In this age of soundbite television, a pithy phrase uttered in the heat of presidential oratory can change the tide of a race. Usually carefully crafted by a cadre of political marketing experts, these snippets of powerful prose can ring eternally in the annals of history if they resonate with the electorate.

As he accepted the nomination at the 1988 Republican National Convention, George H. W. Bush proclaimed, “Read my lips: no new taxes.” That pledge had been a consistent part of Bush’s 1988 election platform and the soundbite’s prominent inclusion in his speech cemented it in the public’s consciousness. It likely contributed significantly to Bush’s victory over Democrat Michael Dukakis.

Although Bush did oppose the creation of new taxes as president, a worsening recession in 1990 and the growth of mandatory spending resulted in a widening budget deficit. Unpalatable budget cuts would be automatically triggered were the situation not remedied. The Democratic-controlled Congress settled for increases to existing taxes as a way to reduce the national budget deficit, and President Bush was forced to compromise, negotiating with Congress for a budget that technically met his pledge but would play poorly politically.
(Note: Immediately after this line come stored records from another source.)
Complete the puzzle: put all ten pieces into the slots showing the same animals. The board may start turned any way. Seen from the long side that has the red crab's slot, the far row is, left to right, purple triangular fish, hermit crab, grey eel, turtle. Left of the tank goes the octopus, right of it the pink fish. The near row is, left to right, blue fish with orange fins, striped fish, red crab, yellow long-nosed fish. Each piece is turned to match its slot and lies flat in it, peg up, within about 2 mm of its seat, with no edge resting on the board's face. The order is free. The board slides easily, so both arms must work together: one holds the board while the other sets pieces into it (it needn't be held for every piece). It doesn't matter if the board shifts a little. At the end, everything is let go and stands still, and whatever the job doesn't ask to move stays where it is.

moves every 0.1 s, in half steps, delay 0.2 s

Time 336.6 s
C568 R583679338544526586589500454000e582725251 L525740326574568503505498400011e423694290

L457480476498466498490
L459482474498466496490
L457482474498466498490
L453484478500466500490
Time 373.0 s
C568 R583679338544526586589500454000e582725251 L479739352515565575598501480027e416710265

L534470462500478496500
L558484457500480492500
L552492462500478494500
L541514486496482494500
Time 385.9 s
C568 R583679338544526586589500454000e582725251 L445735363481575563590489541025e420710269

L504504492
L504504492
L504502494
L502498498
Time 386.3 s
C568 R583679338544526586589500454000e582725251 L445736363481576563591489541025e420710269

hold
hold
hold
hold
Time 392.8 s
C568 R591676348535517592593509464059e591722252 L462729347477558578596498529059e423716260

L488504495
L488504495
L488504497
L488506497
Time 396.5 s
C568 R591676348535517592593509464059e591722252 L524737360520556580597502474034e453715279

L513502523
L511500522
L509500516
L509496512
Despite the reversal, Bush’s approval rating hit 89% in February 1991 after the success of Operation Desert Storm in Iraq. Persistent economic weakness, however, quickly tarnished that sheen. When Bush sought a second term, he found himself on the wrong end of savaging soundbites. His GOP primary challenger, Newt Gingrich, skewered him for flipping his script on taxes. Democrat Bill Clinton also used the episode to paint Bush as untrustworthy.
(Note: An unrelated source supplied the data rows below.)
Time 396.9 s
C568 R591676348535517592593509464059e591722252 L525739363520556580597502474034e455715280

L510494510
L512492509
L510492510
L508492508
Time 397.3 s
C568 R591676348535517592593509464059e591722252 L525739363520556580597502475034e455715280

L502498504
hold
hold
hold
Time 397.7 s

The most memorable phrase from that election, though, is credited to Clinton strategist James Carville—the outspoken political commentator nicknamed the “Ragin’ Cajun.” Initially intended for internal use, “It’s the economy, stupid” became the de facto slogan of the Clinton campaign. The prevailing economic weakness gave Clinton the upper hand and “the economy” was indeed the rhetoric required to successfully unseat Bush. Political fortunes are as shifty as the Santa Ana winds now relentlessly fanning the wildfires in Orange County, California. By August 1992, Bush had given back—and then some—his robust approval rating of a year and a half earlier. On election eve, 64% of Americans disapproved of his job performance.

Sound Familiar?

With the general election of 2020 only days away, will the oft-repeated phrase by Donald Trump be his Bush-like undoing? He claims, “We’re rounding the turn,” just as new cases of COVID-19 are spiking to all-time highs. Worse for the president, many of these surges are concentrated in the Midwestern states that carried him to victory in 2016. Polls seem a crude means of prognostication given their historic failure four years ago, but the numbers do show growing disillusionment with the president where the virus is hitting hardest, notably Wisconsin.
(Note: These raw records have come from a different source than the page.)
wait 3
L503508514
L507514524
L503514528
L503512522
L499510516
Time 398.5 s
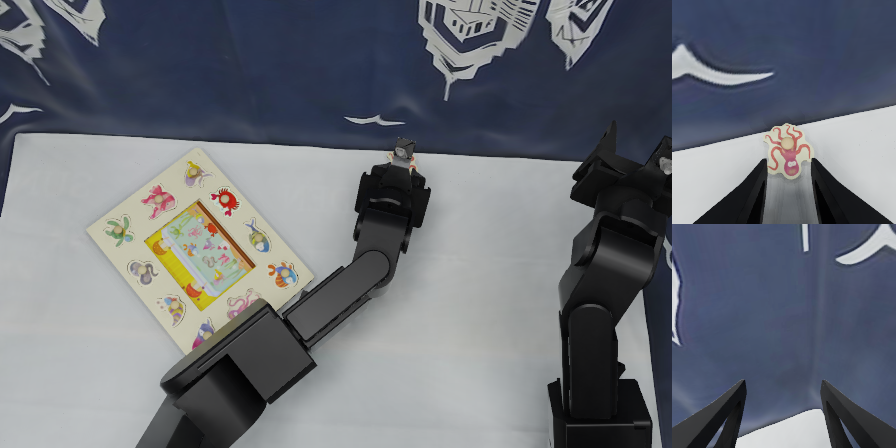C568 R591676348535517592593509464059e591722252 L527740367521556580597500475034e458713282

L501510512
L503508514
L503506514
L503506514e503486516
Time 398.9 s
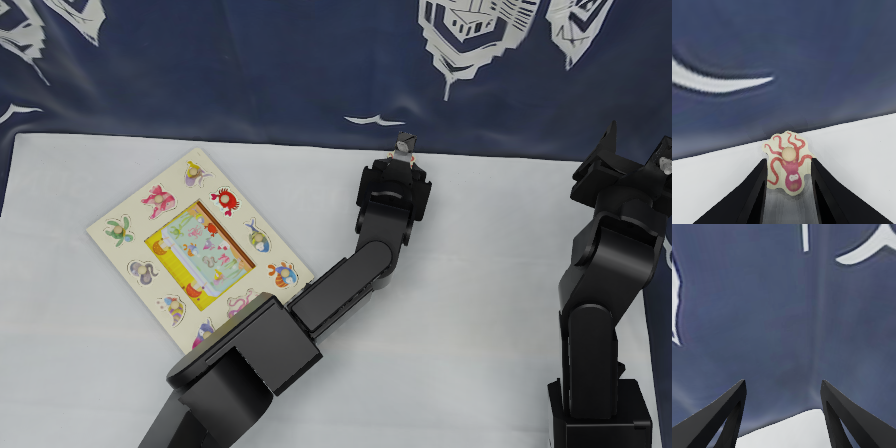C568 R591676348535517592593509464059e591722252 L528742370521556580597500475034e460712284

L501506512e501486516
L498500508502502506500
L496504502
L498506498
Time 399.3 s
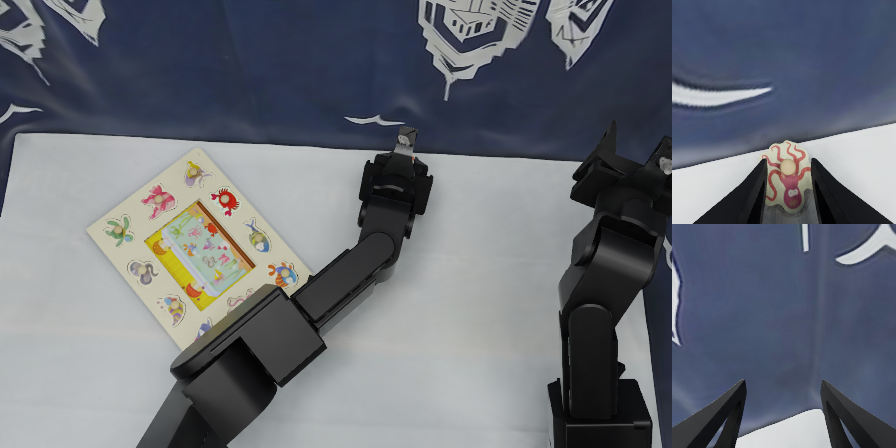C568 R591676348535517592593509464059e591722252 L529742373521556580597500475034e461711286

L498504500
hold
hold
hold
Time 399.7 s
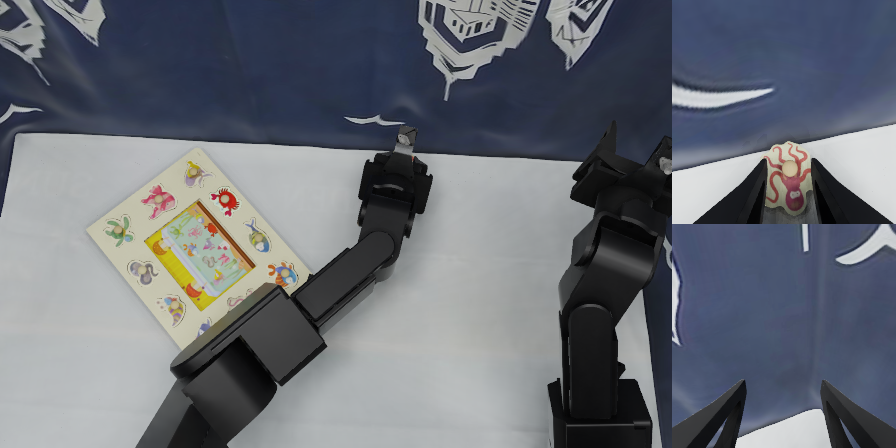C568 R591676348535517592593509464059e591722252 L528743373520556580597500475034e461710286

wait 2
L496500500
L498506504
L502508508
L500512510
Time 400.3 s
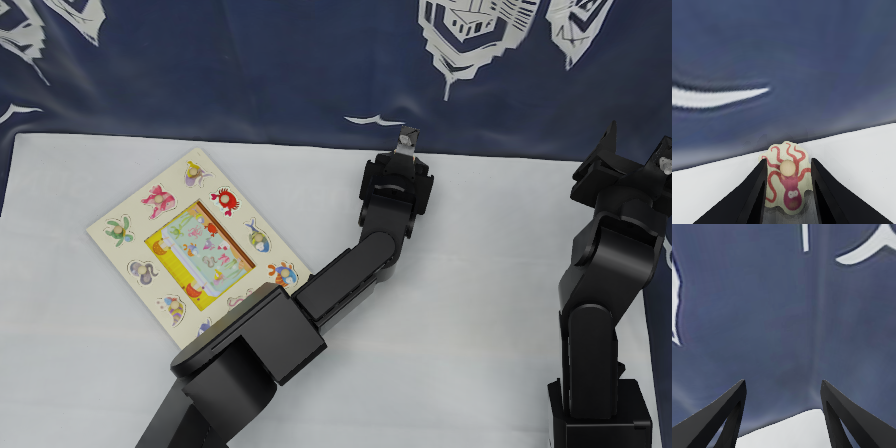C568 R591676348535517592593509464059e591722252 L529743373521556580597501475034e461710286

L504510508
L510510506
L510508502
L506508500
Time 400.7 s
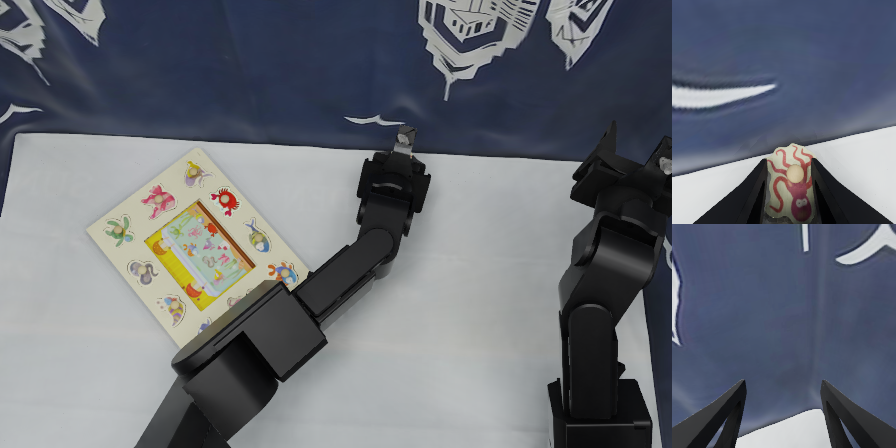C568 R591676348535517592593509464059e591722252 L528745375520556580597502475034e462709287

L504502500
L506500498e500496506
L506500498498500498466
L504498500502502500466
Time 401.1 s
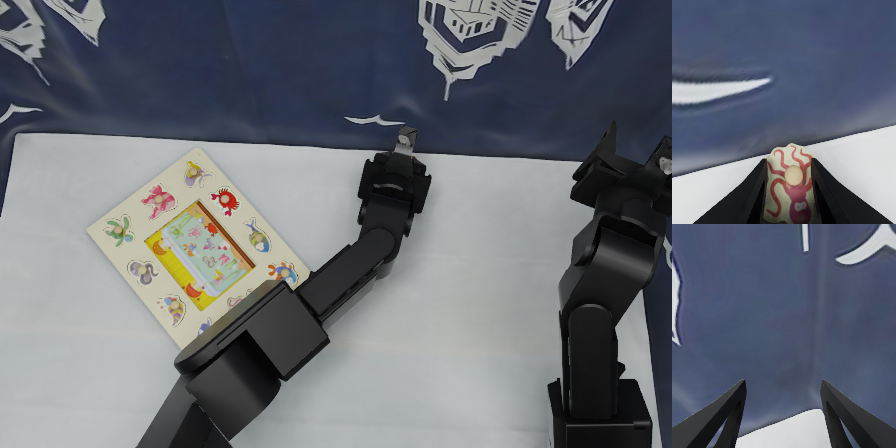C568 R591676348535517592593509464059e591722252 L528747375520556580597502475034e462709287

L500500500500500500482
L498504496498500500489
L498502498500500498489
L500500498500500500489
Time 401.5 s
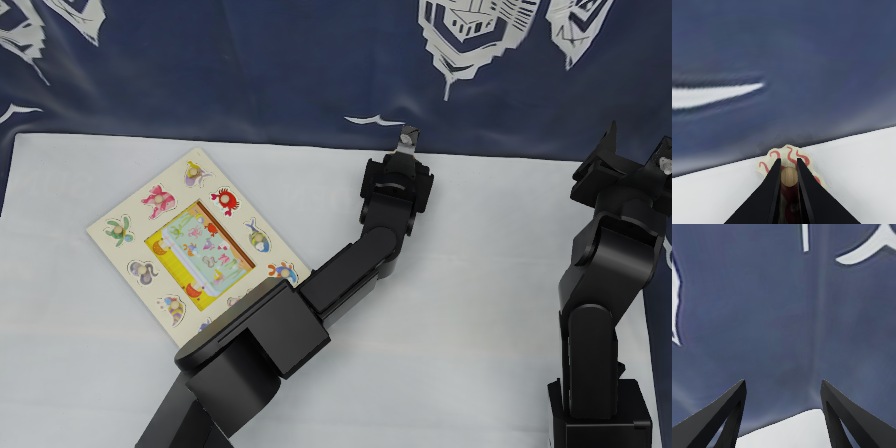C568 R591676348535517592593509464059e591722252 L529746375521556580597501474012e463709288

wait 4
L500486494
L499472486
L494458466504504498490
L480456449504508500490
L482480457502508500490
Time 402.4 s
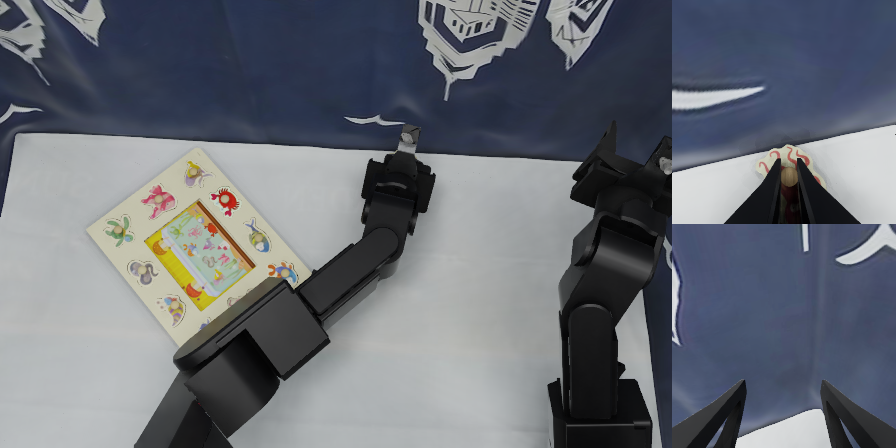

As of Thursday, October 29, with five days remaining till Election Day, Americans had already cast a record-breaking 77 million-plus early ballots, putting the 2020 election on track for historic levels of voter turnout.

Seeking to turn the conversation away from the virus, Trump’s closing argument at last week’s debate made it clear who the president thinks retirees should support. “If he gets in, you will have a depression the likes of which you have never seen,” Trump warned of his Democratic rival for the White House. “Your 401(k)s will go to hell.” For late voters, perhaps Trump’s ultimate measure of economic success—the stock market—will be his undoing? At the low on Thursday, October 28, the S&P 500 was down from its recent peak over 8%, including down 3.45% on Wednesday alone, the steepest decline in four months.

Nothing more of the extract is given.